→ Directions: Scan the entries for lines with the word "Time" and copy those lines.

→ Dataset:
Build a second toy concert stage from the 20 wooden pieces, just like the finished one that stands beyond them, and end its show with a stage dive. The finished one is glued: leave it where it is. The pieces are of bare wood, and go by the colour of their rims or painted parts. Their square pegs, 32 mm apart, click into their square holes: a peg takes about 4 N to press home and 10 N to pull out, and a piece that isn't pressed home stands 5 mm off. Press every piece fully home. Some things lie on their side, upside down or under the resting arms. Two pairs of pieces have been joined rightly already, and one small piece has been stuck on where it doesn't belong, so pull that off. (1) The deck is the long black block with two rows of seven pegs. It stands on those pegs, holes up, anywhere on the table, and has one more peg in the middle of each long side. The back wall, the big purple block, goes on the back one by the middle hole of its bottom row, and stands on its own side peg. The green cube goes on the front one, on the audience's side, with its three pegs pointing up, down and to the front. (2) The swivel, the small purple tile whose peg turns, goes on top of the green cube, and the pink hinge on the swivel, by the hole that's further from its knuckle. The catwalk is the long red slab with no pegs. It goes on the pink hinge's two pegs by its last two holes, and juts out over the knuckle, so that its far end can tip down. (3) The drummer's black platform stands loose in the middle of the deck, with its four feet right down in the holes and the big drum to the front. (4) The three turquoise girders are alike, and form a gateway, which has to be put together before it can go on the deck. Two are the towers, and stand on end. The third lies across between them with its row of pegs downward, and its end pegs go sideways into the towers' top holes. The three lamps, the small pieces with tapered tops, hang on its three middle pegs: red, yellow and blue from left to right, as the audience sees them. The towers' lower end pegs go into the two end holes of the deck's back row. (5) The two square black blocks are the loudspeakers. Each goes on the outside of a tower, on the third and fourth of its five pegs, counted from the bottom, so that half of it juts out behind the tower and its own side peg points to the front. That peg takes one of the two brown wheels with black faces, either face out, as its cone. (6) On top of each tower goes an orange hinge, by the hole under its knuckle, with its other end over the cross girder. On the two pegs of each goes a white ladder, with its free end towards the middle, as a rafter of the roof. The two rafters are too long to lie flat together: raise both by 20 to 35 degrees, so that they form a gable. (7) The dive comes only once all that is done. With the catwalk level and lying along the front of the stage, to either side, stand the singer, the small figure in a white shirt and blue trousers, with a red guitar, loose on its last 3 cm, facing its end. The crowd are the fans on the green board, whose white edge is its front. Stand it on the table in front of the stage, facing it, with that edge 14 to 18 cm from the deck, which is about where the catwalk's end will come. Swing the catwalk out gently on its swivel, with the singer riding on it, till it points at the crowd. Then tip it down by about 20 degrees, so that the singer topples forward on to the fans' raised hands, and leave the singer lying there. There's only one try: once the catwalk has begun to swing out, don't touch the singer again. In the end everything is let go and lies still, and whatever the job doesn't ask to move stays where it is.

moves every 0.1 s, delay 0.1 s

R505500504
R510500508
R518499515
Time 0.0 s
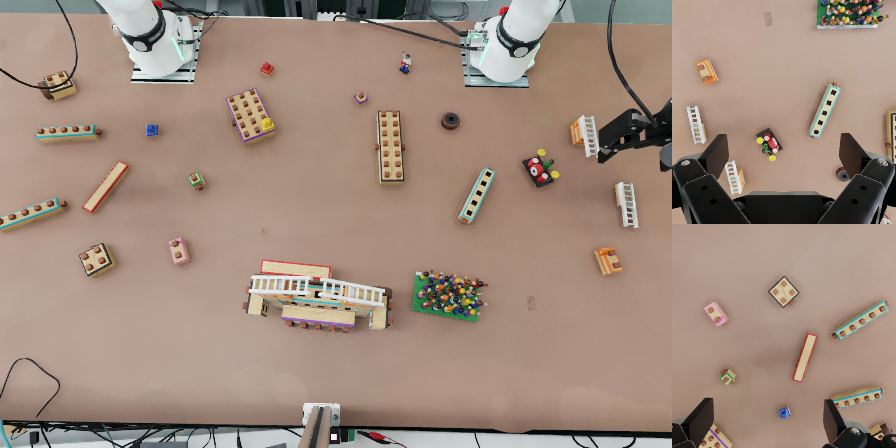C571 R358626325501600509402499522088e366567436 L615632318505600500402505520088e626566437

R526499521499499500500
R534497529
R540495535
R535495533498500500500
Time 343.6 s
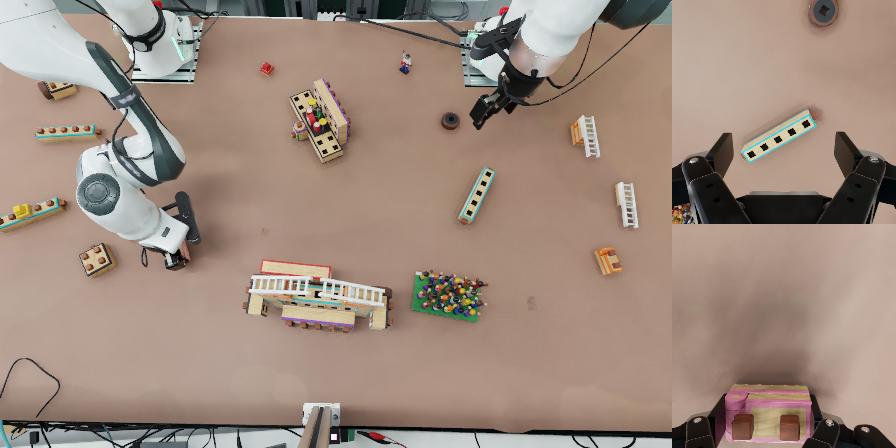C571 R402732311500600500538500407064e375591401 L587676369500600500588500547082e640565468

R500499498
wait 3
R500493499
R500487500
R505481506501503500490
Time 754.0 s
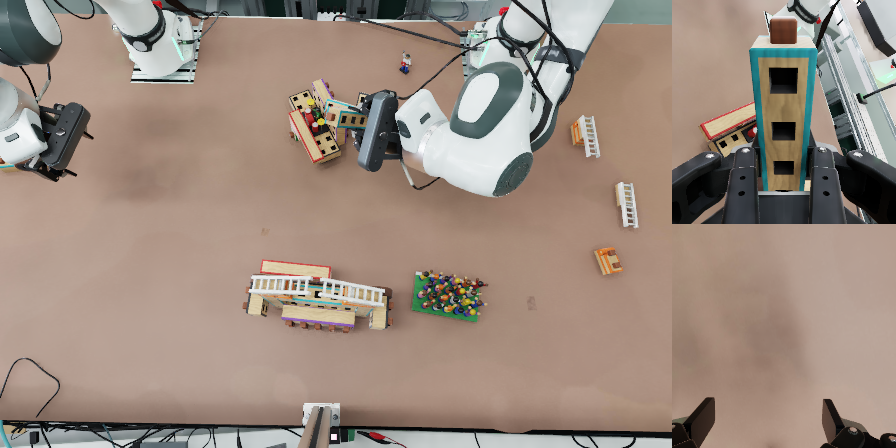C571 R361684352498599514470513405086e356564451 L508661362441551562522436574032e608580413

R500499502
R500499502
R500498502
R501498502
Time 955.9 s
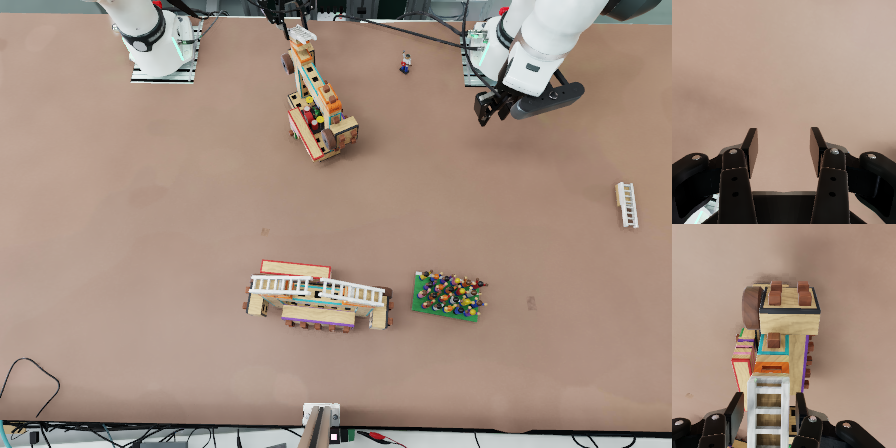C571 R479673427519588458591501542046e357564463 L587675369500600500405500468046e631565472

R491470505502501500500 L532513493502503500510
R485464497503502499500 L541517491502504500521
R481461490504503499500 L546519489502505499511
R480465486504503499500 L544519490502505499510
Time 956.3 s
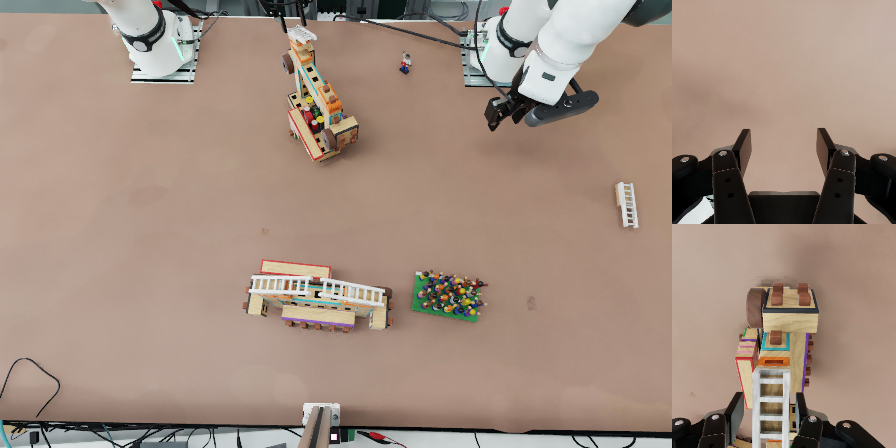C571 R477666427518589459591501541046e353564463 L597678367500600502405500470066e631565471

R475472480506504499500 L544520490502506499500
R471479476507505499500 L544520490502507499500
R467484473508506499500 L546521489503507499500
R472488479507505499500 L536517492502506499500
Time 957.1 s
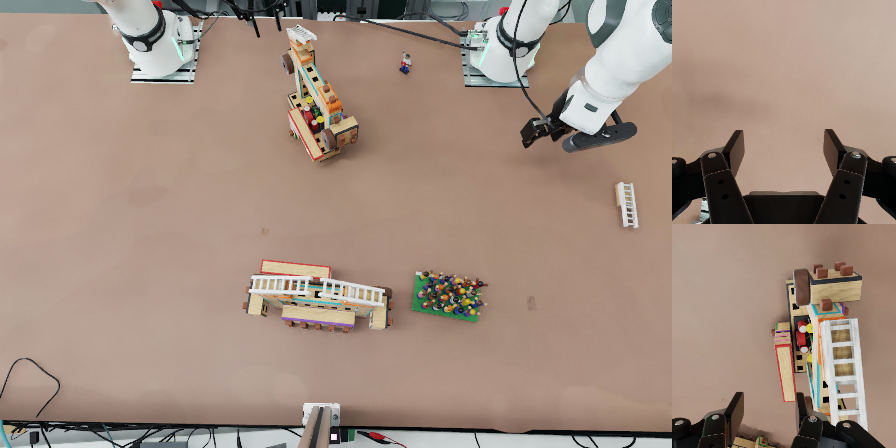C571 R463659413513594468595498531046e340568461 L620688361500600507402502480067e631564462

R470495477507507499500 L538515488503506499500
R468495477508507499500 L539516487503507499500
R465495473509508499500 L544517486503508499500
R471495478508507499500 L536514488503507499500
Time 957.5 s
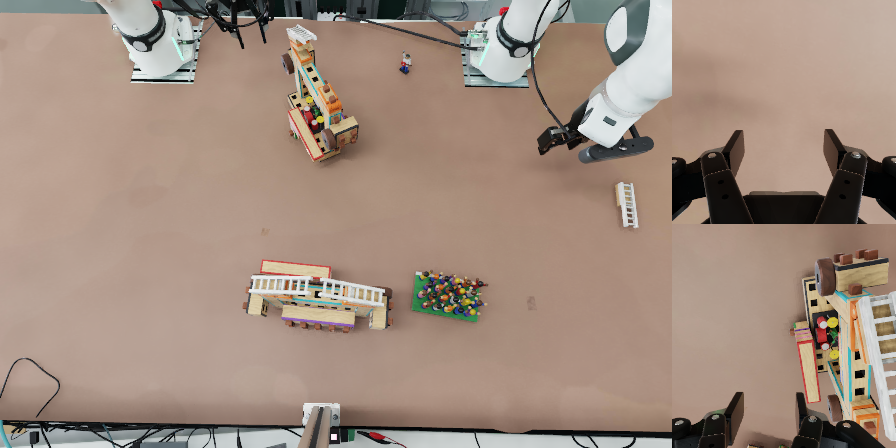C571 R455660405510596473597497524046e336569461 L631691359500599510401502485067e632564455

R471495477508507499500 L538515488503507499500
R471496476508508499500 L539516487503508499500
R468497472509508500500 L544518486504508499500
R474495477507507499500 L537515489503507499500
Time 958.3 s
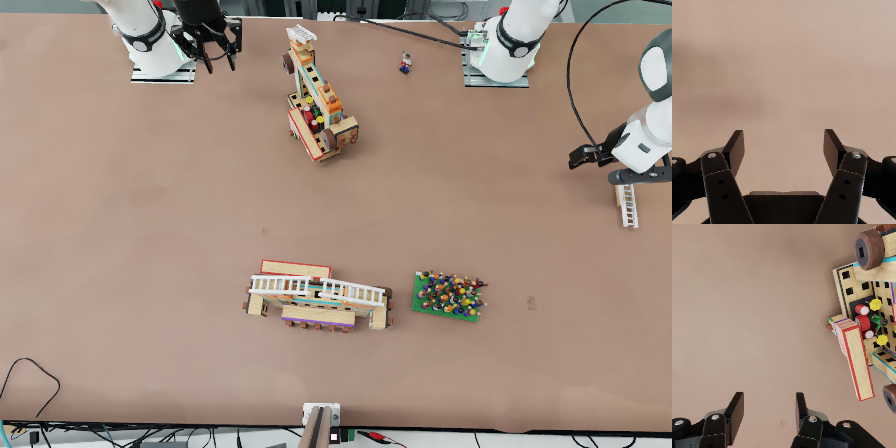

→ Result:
Time 0.0 s
Time 343.6 s
Time 754.0 s
Time 955.9 s
Time 956.3 s
Time 957.1 s
Time 957.5 s
Time 958.3 s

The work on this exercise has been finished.